La principale difficulté du sujet étoit de lier Hercule à l'action, et de trouver un dénouement vraisemblable; car celui de la pièce grecque ne peut être raisonnablement admis dans une tragédie moderne. On prétend que Racine ne put trouver de solution à cette espèce de problème, et que c est là ce qui l'empêcha de traiter un sujet qui lui paroissoit le plus touchant de l'antiquité. Il eût été glorieux pour Alfieri de triompher d'une difficulté que Racine avoit désespéré de vaincre; mais il ne l'a pas même tenté. Dans sa tragédie, Hercule arrive au quatrième acte, à la nouvelle du danger d'Admète. Il apprend qu'Alceste va mourir à sa place; il forme le projet de la rendre à son époux, à qui il la ramène en effet au cinquième acte. C'est, à quelques circonstances près, le même fonds que dans la tragédie grecque. A la vérité, le poète moderne s'est interdit la gaieté un peu triviale qu'Euripide a prêtée à son Hercule. Il en résulte que ces derniers actes auroient moins diverti le peuple d'Athènes, mais ils n'en sont pour nous ni plus intéressans, ni plus vraisemblables.

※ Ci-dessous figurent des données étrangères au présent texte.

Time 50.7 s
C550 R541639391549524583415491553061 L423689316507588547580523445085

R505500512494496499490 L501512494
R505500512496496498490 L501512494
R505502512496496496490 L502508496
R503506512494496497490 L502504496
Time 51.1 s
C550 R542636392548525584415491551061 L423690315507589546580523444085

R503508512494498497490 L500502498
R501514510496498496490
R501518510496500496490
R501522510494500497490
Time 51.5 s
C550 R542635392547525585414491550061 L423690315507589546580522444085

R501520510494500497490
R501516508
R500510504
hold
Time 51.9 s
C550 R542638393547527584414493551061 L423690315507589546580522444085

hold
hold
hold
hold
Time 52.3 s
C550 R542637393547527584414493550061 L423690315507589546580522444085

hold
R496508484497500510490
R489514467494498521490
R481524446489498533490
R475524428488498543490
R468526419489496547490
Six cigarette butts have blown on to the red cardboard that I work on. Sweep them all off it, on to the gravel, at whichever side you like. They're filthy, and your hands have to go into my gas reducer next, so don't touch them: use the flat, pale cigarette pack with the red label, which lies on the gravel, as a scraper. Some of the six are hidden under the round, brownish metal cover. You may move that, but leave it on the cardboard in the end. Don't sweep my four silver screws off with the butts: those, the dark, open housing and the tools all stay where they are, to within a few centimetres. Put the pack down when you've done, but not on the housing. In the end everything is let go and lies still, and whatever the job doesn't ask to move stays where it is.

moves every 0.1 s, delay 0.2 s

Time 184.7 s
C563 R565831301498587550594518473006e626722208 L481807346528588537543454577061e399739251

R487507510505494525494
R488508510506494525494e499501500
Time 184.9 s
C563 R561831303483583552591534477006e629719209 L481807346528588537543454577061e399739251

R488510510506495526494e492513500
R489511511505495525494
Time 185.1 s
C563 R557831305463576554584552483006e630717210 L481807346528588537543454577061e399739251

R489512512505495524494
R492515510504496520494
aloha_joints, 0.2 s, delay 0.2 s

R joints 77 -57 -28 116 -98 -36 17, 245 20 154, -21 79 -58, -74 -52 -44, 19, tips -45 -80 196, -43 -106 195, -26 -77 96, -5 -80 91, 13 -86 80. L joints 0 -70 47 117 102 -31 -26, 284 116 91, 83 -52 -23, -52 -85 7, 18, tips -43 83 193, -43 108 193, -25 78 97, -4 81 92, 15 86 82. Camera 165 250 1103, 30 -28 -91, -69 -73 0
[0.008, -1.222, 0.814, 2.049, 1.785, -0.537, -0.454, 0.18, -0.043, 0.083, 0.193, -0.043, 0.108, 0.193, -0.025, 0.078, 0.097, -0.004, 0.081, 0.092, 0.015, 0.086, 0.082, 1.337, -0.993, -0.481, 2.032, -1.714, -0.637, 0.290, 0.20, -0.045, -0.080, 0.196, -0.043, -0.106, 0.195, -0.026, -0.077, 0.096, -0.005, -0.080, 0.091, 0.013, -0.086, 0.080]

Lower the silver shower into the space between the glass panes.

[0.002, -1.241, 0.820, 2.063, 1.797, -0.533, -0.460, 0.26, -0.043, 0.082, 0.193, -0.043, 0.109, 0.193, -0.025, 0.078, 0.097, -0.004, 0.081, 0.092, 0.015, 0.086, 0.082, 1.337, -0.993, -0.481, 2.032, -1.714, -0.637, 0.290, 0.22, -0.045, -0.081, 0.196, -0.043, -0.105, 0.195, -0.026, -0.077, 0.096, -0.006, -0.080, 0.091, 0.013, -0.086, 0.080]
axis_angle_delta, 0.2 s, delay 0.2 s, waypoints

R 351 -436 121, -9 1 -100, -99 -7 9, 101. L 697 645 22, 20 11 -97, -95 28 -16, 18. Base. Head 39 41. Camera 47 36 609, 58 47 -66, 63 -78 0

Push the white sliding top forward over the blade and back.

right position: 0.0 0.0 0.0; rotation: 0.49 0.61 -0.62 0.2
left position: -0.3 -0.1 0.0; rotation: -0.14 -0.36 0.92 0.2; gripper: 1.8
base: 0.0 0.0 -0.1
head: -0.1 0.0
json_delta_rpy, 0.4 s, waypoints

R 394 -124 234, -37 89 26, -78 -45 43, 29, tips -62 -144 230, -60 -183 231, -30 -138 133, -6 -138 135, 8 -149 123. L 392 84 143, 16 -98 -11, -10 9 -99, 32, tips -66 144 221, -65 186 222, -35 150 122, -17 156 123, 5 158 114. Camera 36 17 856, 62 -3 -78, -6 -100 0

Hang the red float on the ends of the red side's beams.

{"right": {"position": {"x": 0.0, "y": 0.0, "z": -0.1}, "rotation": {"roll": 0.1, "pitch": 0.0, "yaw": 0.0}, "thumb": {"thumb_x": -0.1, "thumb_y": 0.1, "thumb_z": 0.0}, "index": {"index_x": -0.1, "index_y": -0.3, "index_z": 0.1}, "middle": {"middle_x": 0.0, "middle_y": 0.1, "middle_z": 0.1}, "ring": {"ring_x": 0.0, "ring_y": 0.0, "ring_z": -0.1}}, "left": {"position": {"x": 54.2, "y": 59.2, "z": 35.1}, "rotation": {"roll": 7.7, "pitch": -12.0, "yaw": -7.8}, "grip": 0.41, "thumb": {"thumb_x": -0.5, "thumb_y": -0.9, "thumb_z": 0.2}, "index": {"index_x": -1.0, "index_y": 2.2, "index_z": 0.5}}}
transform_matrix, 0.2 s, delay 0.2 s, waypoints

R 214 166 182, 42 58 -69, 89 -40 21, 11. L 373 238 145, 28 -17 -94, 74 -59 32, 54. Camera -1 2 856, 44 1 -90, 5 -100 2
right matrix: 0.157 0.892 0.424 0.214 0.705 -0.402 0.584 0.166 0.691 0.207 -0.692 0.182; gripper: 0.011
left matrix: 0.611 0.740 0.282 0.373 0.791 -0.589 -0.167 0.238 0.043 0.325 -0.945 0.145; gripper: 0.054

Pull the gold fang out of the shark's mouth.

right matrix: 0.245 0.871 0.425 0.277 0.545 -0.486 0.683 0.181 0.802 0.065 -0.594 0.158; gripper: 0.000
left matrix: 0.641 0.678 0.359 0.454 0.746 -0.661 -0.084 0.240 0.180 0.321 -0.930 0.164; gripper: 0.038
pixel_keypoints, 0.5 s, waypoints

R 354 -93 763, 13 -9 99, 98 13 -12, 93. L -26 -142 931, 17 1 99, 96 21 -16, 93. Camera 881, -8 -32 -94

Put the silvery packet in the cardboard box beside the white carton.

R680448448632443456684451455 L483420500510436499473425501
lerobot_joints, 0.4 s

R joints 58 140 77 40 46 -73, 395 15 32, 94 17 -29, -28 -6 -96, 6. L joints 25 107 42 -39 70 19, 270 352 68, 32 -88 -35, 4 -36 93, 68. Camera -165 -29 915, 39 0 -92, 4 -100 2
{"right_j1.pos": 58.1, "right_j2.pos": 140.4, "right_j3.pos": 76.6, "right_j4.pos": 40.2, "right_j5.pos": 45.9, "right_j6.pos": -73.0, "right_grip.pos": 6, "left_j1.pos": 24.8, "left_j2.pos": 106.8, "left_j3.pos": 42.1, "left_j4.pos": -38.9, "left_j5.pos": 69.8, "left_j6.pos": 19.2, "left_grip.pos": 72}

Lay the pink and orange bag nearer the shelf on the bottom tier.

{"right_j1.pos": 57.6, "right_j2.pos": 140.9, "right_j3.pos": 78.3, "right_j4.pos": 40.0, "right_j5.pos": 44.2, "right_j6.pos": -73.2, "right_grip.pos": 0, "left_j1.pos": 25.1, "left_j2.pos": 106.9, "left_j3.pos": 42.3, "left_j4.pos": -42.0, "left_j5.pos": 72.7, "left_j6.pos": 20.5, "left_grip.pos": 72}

Je reviendrai sur Alfieri dans l'un des prochains numéros.

G.

Coup-d'œil sur quelques ouvrages nouveaux.

L'AGRÉABLE AUTEUR de la Gastronomie a voulu faire un nouveau poëme, et en cela, comme dans tout le reste, le plus difficile n'est pas de faire, mais de réussir. Son intention, en le composant, étoit d'égayer ses lecteurs; mais son œuvre a été trouvée froide, et personne n'a pu rire sans sujet. Voilà, en quatre mots, toute l'histoire du Poëme de la Danse, ou les Dieux de l'Opéra (1). C'est un spectacle assez triste que

(1) Un vol. in-12. Prix: 3 fr., et 3 fr. 75 cent. par la poste. A Paris, chez Giguet et le Normant,

celui d'un poète qui se démène pendant six chants sans pouvoir dérider ses auditeurs; et nous en aurions détourné la vue bien volontiers, s'il ne falloit pas savoir profiter des fautes même qui peuvent échapper quelquefois aux hommes d'un talent reconnu.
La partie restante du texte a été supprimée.